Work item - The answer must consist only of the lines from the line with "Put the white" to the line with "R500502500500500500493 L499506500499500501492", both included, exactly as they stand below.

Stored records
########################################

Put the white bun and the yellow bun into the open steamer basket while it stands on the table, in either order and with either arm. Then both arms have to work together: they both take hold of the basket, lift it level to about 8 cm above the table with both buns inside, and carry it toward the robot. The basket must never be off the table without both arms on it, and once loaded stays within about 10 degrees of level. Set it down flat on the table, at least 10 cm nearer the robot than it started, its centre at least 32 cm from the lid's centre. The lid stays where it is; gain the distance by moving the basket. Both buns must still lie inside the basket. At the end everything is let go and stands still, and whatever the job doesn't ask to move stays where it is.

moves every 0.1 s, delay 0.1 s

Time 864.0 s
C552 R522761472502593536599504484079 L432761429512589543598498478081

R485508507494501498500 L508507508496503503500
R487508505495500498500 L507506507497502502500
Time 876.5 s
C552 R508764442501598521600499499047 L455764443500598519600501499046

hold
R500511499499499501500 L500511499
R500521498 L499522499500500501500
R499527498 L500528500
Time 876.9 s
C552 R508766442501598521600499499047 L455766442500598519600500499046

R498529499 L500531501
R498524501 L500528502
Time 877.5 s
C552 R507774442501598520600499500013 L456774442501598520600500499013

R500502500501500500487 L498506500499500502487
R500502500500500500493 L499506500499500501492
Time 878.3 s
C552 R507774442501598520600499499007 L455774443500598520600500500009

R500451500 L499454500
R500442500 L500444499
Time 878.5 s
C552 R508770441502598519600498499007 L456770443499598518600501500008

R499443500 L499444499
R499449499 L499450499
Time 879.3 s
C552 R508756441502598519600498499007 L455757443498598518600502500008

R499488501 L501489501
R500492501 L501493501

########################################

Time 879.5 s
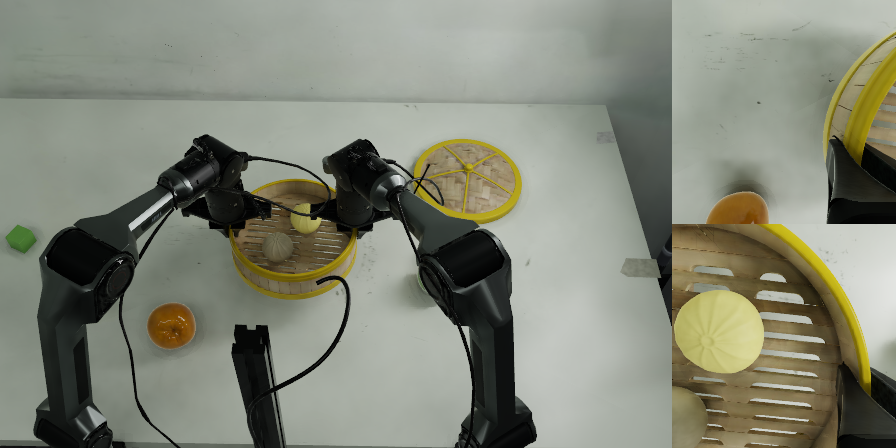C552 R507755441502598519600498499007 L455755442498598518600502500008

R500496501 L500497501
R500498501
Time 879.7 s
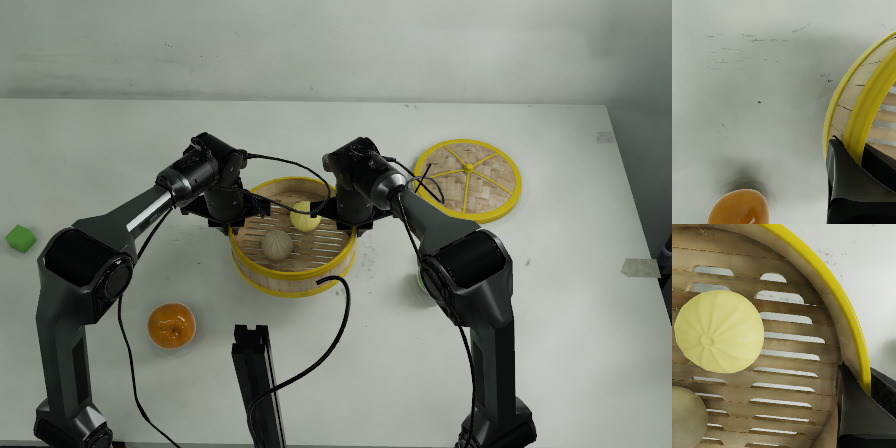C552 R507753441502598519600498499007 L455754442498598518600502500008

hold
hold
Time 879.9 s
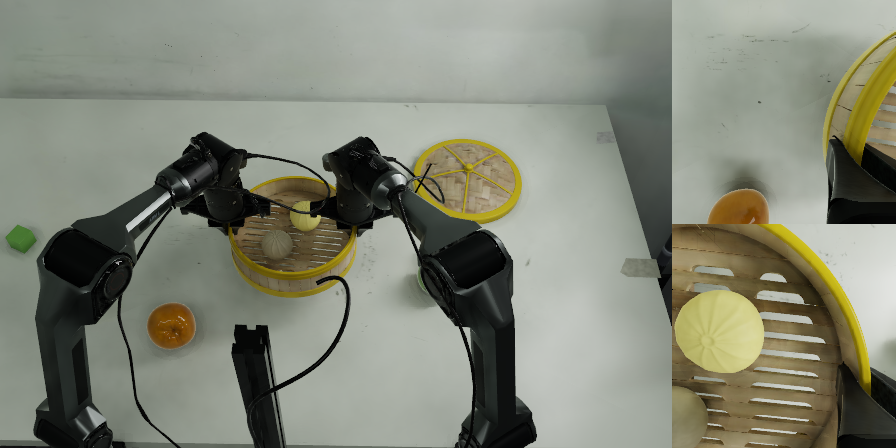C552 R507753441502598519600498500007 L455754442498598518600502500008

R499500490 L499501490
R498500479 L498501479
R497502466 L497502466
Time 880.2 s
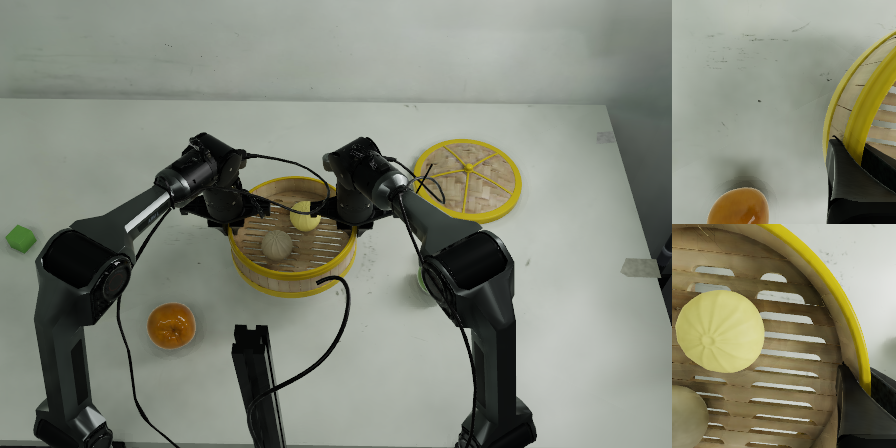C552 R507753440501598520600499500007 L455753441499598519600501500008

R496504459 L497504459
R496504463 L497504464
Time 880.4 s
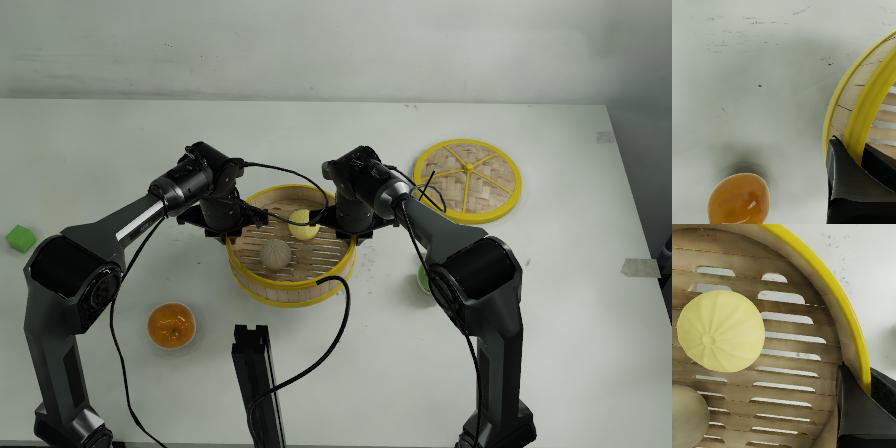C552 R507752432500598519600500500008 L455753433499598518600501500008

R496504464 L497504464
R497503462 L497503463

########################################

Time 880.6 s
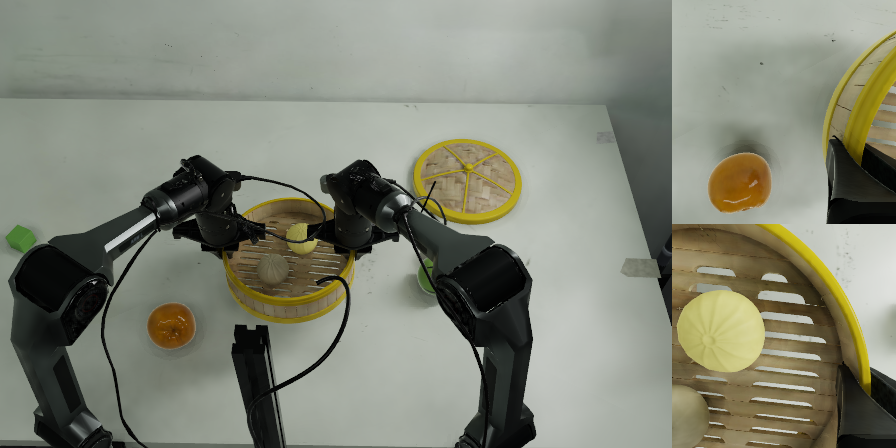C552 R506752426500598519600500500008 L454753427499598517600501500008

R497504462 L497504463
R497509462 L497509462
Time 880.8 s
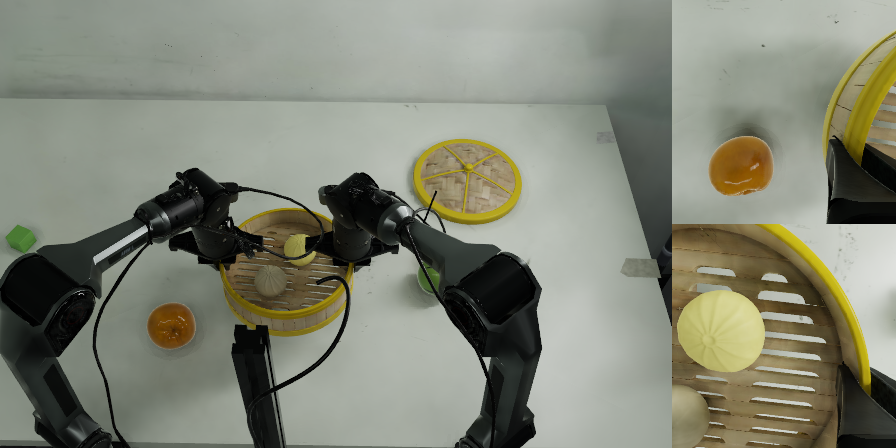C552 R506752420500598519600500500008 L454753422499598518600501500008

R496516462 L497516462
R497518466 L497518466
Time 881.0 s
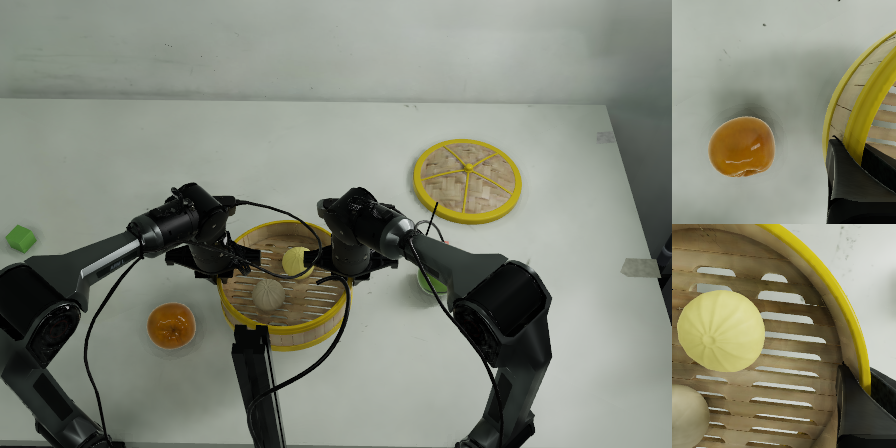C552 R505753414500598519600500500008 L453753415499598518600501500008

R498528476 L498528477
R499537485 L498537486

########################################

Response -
Put the white bun and the yellow bun into the open steamer basket while it stands on the table, in either order and with either arm. Then both arms have to work together: they both take hold of the basket, lift it level to about 8 cm above the table with both buns inside, and carry it toward the robot. The basket must never be off the table without both arms on it, and once loaded stays within about 10 degrees of level. Set it down flat on the table, at least 10 cm nearer the robot than it started, its centre at least 32 cm from the lid's centre. The lid stays where it is; gain the distance by moving the basket. Both buns must still lie inside the basket. At the end everything is let go and stands still, and whatever the job doesn't ask to move stays where it is.

moves every 0.1 s, delay 0.1 s

Time 864.0 s
C552 R522761472502593536599504484079 L432761429512589543598498478081

R485508507494501498500 L508507508496503503500
R487508505495500498500 L507506507497502502500
Time 876.5 s
C552 R508764442501598521600499499047 L455764443500598519600501499046

hold
R500511499499499501500 L500511499
R500521498 L499522499500500501500
R499527498 L500528500
Time 876.9 s
C552 R508766442501598521600499499047 L455766442500598519600500499046

R498529499 L500531501
R498524501 L500528502
Time 877.5 s
C552 R507774442501598520600499500013 L456774442501598520600500499013

R500502500501500500487 L498506500499500502487
R500502500500500500493 L499506500499500501492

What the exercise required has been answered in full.